Photoacclimation dynamics in coral holobionts responding to thermal and irradiance changes correlate with photon pressure per symbiont

Abstract

AbstractPhotoacclimation is a key homeostatic process that enables photosymbiotic reef corals to flourish within highly variable light environments. However, the temporal dynamics of photoacclimation remain poorly characterized. We studied photoacclimation at several time points over 24 d in two scleractinian coral taxa (mounding Porites spp. and branching Acropora muricata). Coral specimens preacclimated at 24°C and 171 μmol quanta m−2 s−1 were exposed to three light levels (−32%, +27%, and +65% relative to that of the acclimation period) at two temperatures (control, 24°C; mildly stressful, 29°C).
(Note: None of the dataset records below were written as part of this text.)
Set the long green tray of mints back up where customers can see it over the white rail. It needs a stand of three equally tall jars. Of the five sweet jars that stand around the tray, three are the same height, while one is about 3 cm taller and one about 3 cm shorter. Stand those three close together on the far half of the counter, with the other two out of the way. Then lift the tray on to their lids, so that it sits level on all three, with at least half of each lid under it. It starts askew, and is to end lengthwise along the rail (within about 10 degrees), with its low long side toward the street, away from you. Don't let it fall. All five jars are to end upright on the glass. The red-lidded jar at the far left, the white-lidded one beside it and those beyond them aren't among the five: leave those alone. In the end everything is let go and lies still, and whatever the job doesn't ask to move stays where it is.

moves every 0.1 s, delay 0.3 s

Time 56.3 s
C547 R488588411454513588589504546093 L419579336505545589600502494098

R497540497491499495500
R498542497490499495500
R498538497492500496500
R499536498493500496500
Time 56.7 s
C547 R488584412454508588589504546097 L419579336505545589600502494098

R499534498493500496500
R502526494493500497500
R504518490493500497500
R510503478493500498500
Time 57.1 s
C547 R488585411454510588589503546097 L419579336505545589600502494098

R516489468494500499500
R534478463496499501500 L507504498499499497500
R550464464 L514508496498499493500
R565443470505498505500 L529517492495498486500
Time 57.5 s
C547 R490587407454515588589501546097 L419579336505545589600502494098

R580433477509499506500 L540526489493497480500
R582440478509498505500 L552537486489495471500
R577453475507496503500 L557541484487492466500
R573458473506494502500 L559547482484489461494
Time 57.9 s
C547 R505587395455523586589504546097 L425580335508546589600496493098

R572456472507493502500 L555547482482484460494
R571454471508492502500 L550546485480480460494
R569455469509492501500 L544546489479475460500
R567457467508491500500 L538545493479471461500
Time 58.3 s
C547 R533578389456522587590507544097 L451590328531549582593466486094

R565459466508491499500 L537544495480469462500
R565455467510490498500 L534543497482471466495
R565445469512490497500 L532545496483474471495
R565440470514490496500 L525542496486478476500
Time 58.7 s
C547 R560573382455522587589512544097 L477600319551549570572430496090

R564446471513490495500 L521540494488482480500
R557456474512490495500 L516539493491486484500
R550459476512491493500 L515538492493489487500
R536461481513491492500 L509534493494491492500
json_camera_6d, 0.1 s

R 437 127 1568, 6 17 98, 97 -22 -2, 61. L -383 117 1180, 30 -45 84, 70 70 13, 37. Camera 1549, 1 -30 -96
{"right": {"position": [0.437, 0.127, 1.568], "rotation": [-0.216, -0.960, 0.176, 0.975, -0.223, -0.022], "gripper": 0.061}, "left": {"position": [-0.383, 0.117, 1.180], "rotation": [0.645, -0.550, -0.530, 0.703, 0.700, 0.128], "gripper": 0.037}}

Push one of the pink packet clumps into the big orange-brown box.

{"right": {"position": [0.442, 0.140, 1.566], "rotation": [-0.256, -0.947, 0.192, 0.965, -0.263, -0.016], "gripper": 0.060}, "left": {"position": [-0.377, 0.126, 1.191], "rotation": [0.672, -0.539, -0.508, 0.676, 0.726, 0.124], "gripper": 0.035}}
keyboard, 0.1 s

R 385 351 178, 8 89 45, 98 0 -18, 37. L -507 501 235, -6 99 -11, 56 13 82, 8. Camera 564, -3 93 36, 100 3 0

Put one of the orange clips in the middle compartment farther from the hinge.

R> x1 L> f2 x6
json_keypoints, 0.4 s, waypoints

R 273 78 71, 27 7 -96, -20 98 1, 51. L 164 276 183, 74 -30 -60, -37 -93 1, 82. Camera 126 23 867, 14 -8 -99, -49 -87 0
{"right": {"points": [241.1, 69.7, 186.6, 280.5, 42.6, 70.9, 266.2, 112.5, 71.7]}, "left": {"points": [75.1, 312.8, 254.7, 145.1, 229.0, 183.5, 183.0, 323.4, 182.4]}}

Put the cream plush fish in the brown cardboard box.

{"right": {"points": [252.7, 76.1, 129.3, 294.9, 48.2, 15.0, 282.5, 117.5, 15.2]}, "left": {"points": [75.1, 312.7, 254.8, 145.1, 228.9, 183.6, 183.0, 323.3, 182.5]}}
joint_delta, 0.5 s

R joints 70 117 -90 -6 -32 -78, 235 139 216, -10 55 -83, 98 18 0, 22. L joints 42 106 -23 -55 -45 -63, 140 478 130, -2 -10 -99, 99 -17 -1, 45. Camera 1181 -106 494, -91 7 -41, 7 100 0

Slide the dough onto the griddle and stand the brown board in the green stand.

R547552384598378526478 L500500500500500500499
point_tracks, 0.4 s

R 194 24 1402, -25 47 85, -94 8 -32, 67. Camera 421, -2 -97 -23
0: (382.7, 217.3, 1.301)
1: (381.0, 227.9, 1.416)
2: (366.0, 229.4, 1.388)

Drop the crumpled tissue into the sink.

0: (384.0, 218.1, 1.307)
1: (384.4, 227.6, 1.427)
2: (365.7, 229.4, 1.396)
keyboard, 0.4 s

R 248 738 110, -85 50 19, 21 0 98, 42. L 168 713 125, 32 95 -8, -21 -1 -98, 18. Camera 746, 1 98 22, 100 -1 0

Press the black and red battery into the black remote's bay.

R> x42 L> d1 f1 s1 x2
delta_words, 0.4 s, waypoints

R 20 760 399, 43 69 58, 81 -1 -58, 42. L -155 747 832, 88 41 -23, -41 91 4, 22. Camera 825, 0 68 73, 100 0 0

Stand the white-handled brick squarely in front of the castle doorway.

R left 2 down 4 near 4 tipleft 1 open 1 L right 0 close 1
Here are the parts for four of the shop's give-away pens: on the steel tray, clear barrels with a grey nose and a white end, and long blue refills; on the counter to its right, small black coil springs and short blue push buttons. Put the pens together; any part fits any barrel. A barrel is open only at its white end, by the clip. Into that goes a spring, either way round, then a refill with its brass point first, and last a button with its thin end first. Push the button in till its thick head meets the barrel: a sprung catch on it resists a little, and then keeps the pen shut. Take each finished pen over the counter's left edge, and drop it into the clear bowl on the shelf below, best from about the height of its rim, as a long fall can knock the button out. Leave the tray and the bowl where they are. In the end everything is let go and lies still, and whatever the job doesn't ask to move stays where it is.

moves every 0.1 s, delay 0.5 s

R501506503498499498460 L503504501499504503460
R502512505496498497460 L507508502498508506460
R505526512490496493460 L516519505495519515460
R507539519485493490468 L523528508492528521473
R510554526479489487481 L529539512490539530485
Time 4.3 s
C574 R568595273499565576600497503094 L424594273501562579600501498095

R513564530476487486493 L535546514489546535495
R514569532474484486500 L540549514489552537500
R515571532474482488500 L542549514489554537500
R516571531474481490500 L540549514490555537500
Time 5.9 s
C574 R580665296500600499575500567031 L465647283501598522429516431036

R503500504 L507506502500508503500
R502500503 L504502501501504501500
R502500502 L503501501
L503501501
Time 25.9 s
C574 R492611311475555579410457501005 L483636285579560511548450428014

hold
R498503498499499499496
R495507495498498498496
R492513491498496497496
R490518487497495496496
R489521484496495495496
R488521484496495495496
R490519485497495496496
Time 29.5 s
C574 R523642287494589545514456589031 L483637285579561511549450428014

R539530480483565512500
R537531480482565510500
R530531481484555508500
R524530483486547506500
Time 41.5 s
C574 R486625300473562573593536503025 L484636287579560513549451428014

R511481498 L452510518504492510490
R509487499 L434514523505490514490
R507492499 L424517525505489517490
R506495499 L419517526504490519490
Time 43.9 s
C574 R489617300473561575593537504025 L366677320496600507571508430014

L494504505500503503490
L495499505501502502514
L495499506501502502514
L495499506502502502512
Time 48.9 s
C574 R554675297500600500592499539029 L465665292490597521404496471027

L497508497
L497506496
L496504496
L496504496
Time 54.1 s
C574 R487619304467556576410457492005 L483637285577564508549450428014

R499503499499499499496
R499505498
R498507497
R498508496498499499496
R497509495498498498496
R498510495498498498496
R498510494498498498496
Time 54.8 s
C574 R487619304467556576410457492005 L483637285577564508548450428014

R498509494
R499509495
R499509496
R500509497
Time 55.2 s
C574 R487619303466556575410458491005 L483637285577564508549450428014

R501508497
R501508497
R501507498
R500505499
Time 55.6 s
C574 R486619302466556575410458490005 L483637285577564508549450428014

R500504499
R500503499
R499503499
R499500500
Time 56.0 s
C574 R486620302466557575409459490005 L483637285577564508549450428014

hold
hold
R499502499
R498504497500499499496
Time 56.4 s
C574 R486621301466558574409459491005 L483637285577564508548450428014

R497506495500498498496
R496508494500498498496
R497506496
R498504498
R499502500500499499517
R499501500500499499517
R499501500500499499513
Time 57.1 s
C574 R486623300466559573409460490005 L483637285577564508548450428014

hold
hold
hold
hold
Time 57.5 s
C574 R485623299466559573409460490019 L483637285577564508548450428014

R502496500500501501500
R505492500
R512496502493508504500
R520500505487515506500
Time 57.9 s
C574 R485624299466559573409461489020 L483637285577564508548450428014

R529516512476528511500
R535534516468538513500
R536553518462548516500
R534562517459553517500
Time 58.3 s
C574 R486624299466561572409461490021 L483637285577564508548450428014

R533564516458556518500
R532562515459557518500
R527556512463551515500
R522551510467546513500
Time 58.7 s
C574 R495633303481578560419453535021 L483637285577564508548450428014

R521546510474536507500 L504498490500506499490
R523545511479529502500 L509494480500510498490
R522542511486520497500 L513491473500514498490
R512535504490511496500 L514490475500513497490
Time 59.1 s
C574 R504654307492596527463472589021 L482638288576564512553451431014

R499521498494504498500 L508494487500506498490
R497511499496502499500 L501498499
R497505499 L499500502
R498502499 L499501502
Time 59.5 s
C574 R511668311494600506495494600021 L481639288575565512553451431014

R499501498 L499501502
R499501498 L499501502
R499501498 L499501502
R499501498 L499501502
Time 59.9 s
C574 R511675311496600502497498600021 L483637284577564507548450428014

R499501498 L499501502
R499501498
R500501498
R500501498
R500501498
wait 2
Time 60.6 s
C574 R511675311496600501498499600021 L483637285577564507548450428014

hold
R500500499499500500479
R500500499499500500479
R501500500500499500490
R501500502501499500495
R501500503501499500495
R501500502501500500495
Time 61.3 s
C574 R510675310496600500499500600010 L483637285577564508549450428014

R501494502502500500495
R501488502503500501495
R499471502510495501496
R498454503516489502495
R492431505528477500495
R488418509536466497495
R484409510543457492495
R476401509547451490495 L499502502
Intra‐tissue light environment—specifically, photon pressure per symbiont—increased dramatically with each additional light dose and again with increasing temperature in Porites spp.; net photosynthesis (Pnet) rates continued to change for at least 2 weeks following light increase but not light reduction, and vice versa for symbiont densities. Intra‐tissue light environments were substantially dimmer and more homogeneous among all light treatments in A. muricata, which continued to increase its light‐use efficiency and Pnet through time in most or all treatments. Consequently, prolonged change in Fv/Fm at elevated temperature in Porites spp. but not A. muricata may have been caused by differing photodamage loads. Moderation of light levels by conditions within the coral tissue seems to affect the temporal dynamics of the photoacclimation response, and this finding emphasizes new avenues for photoacclimation research.